Покопавшись какое-то время на кухне, я прошел в спальню. В руках у меня был кофейник и круассаны. Поднос я поставил на туалетный столик у кровати. Нурия приподнялась на локте и сонно посмотрела на меня. Присев на край кровати, я протянул ей чашку с кофе. Она сделала глоток, поставила чашку на место и, прижав ладони к моим щекам, чмокнула меня в губы.
— Ну, как самочувствие? — негромко спросила она.
Паника, охватившая меня в баре, улетучилась.
— Потрясающее, — ответил я.
Знакомство с Нурией заставило меня забыть, что уже давно я принял приглашение на какие-то посиделки, назначенные на сегодня в Барио-Готико кое-кем из английских и не только английских эмигрантов — учителями, самопровозглашенными писателями, художниками и просто бездельниками. Тем не менее, когда я вспомнил об этой встрече, Нурия выразила желание присоединиться ко мне. По причинам, на мой вкус совершенно непонятным, эта публика занимала ее. Новизной, что ли, своею привлекала? И точно по тем же странным причинам я и сам нередко ходил на подобные сборища. То есть ходил, когда приглашали, словно влекомый инстинктом собаки, которую тянет к собственной блевотине.
Встреча на сей раз была устроена в чьей-то просторной квартире, расположенной в лабиринте узких улочек между площадями де Сен-Жюст и Мерсе. Разумеется, она превратилась в настоящее бедствие. Так всегда бывает на подобного рода сборищах английских эмигрантов, участники которых надираются значительно больше, чем нужно для обычной болтовни, пусть даже шумной и бессодержательной. Начинаются сетования на приютившую их страну и ее жителей (в сочетании со страстным самовосхвалением), и демонстрируется потрясающая неспособность увидеть себя в ином обличье, кроме как почетных гостей неблагодарного мира. Чаще всего подобные эмоции и заявления сопровождаются болезненным и невнятным антибританским пафосом. В целом же эти люди удивительным образом не способны отдать себе отчет в том, что по одному своему положению учителей английского языка они представляют собой либо разновидность своих предков — служащих колониальных администраций со всеми их предрассудками, либо марионеток, миманс в мире, которым правит корпоративная Америка. Почему бы, думал я, не учить вместо английского разведению цветов или чему-нибудь еще? Но ведь я и сам раньше зарабатывал на жизнь преподаванием английского, так что, рассуждая подобным образом, просто стремился смягчить уколы собственной совести.

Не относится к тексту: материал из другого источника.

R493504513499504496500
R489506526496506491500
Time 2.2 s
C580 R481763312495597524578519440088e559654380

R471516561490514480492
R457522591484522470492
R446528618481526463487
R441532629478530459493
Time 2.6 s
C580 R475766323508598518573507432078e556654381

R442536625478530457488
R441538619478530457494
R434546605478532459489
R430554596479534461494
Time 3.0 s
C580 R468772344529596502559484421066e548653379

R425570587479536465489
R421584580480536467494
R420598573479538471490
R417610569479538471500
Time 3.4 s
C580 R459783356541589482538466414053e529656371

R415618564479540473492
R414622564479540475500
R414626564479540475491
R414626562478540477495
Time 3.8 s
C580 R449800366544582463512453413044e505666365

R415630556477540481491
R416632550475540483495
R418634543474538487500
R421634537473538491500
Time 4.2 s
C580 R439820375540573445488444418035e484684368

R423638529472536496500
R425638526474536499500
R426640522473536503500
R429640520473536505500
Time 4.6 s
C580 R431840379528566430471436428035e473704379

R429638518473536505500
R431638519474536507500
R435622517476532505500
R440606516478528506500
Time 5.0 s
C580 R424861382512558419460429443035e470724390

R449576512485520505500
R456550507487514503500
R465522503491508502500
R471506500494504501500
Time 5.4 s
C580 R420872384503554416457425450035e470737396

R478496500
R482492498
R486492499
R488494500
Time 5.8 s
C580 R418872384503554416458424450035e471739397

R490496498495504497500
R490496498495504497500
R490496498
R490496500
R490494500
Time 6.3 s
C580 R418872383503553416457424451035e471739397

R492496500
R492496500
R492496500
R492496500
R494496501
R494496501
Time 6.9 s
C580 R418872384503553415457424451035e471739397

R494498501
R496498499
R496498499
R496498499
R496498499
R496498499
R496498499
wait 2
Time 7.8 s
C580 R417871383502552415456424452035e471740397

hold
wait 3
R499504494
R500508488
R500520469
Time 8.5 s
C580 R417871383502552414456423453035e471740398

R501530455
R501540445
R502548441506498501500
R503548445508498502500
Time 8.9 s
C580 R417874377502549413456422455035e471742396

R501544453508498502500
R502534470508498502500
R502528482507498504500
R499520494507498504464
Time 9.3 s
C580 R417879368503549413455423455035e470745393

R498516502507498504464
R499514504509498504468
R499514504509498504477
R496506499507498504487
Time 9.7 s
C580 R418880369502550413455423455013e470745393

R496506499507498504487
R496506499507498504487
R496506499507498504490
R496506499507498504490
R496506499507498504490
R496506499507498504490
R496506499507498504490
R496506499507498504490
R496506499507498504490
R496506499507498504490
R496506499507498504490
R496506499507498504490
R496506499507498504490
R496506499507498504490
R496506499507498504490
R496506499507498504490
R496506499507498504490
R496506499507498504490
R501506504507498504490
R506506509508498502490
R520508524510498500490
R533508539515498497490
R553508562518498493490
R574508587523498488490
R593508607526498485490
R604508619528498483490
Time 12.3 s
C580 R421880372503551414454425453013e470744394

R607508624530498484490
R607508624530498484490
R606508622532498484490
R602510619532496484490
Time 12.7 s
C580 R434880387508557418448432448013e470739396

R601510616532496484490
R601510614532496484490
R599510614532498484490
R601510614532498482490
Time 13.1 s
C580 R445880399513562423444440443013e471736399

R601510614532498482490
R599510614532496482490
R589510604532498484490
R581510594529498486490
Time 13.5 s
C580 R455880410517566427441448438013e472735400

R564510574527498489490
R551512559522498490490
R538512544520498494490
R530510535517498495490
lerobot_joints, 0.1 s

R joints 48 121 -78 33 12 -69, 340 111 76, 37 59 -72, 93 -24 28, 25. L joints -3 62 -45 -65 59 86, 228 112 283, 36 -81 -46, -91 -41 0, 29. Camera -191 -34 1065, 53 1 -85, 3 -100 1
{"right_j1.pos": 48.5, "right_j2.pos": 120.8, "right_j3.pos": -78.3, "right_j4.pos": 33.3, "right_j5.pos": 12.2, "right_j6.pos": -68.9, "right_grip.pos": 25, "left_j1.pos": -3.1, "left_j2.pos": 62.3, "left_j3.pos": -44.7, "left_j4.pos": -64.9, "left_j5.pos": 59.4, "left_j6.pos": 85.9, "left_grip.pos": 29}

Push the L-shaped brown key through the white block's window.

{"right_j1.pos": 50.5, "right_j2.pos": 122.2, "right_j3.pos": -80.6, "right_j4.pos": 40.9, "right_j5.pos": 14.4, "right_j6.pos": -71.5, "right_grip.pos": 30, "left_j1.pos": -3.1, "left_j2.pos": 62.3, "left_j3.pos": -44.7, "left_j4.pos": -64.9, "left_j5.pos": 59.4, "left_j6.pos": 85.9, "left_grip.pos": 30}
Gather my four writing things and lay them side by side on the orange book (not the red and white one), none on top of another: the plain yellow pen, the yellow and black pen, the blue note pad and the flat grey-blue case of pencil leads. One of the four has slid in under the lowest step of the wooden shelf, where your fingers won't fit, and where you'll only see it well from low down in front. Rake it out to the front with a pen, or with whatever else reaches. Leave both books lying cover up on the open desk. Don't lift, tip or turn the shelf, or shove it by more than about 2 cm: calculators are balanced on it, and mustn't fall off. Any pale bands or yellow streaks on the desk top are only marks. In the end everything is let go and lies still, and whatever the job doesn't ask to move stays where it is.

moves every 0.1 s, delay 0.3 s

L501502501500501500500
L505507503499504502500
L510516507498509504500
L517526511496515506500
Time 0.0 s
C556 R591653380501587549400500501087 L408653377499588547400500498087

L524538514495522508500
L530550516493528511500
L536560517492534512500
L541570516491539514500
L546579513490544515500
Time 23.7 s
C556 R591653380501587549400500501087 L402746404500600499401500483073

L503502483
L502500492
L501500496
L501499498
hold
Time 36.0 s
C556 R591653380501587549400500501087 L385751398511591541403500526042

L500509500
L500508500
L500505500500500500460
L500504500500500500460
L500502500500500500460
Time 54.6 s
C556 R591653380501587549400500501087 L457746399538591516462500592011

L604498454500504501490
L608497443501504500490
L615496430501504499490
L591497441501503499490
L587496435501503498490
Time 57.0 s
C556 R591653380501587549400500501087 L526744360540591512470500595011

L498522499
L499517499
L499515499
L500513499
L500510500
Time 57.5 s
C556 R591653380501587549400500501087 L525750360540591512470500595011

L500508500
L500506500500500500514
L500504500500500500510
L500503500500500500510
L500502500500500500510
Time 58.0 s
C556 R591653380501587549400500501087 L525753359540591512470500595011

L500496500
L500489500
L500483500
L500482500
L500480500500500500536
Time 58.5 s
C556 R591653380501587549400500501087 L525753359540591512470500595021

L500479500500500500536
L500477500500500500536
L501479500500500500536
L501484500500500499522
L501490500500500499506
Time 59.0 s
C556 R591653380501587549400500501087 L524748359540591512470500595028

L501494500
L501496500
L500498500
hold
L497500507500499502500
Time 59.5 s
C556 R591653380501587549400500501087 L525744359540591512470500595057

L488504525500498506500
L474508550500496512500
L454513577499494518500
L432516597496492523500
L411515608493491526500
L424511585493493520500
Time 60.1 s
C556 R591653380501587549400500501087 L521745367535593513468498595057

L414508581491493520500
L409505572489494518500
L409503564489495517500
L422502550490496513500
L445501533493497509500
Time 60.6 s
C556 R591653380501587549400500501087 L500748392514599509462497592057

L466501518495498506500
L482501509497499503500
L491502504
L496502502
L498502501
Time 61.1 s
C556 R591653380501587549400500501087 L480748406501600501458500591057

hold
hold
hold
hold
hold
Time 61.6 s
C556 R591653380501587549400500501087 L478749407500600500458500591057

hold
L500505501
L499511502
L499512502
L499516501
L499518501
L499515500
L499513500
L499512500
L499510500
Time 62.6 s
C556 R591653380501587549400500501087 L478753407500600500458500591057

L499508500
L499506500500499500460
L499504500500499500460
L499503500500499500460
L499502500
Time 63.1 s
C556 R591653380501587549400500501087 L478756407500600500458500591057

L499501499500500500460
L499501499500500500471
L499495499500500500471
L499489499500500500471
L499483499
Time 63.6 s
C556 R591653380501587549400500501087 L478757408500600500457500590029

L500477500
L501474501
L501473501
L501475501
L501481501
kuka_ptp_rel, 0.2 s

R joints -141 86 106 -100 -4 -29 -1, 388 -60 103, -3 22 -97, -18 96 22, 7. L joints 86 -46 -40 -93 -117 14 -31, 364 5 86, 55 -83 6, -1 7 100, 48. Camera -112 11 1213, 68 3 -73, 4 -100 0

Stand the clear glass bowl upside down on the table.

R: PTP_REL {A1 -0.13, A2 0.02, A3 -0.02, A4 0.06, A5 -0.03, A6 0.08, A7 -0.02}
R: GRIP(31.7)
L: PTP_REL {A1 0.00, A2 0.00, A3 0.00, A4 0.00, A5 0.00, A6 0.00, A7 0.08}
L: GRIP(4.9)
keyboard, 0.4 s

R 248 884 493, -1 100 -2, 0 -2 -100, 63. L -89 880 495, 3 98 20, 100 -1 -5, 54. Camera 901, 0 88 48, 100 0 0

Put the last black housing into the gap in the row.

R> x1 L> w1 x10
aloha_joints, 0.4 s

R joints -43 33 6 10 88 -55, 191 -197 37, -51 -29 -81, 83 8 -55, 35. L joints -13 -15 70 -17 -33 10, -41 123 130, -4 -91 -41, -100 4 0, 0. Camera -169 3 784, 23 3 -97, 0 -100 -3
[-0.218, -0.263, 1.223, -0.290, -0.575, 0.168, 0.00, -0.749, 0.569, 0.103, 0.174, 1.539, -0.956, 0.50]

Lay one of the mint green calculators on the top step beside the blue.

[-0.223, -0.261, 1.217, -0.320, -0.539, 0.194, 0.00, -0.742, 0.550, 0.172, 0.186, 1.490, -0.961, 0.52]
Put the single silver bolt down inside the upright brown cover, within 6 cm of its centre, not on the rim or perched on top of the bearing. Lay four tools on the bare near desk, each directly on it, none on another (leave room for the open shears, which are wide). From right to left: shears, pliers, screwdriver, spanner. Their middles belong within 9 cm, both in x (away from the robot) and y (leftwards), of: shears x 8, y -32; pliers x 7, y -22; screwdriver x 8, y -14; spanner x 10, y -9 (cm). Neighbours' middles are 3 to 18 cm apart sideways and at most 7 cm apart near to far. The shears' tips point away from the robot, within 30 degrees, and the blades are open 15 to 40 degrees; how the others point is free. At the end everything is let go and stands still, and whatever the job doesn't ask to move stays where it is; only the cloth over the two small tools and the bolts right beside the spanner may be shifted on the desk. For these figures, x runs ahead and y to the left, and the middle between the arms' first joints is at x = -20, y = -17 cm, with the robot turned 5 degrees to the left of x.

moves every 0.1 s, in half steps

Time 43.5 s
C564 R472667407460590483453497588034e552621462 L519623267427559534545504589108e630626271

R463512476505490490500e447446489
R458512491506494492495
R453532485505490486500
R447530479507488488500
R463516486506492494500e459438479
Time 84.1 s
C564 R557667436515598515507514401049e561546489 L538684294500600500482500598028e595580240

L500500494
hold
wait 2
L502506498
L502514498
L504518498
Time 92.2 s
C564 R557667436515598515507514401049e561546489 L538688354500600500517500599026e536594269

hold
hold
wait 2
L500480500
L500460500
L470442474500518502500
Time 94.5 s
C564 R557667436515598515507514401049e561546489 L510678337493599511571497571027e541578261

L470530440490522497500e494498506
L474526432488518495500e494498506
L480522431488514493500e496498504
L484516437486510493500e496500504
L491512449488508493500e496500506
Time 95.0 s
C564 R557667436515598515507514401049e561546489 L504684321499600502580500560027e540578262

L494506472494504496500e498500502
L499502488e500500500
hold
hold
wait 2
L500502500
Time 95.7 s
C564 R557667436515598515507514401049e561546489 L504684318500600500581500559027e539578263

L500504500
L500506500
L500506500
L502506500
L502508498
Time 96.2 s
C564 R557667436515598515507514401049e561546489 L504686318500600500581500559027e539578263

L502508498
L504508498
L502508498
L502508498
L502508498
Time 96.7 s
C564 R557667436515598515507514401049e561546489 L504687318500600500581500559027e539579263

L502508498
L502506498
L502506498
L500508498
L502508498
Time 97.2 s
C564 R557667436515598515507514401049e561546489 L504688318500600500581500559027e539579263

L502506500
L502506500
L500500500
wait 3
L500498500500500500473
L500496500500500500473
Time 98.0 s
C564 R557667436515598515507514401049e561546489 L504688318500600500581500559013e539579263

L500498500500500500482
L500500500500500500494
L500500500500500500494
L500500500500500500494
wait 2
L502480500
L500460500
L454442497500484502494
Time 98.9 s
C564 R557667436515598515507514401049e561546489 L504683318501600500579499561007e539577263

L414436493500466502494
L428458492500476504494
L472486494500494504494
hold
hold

Двое-трое гостей умудрились нацепить на ноги сандалеты с белыми гольфами — безвкусица, которая, как мне казалось, была упразднена в Индии императорским указом. Они ревели, как ослы, громко сквернословили, не выходили из кухни, стараясь быть поближе к спиртному, и поочередно впадали то в слезливую сентиментальность, то в показной гнев.
Устроители ангажировали уличного танцовщика, по росту фактически карлика, по имени Антонио де ла Пальма. Англичане всячески ублажали его, наперебой предлагали выпить (а он и не прикасался к рюмке) и умоляли поплясать еще. Обычно Антонио де ла Пальма зарабатывал на жизнь, танцуя на улицах. По праздникам денег выпадало посолиднее. Выступление на званом обеде было для него просто работой. А на работе следует оставаться трезвым. Он ценил аудиторию, способную воспринять его мастерство, публику, которая видит в нем артиста, а не физически неполноценного паяца. Он был беден, но наделен чувством собственного достоинства, чего англичане, его-то как раз и лишенные, не могли осознать. Им бы только напиться да потешиться вволю. Они жаждали развлечений, им была нужна марионетка. Антонио нанял Гордон, коротко стриженный уроженец Манчестера, за мужественной внешностью которого скрывался несчастный, всеми отвергаемый гомик. Это приглашение было подарком на сорокалетие Алистера, длинноногого, неуклюжего, флегматичного школьного учителя, выходца из старой англо-шотландской семьи. Юбиляр был в восторге от щедрого и такого необычного подарка друга. Во время представления карлика они все время болтали и смеялись без удержу. Явно влюбленные в идею изгнанничества, Гордон и Алистер, однако же, не могли ни соучаствовать в происходящем, ни оставаться в стороне.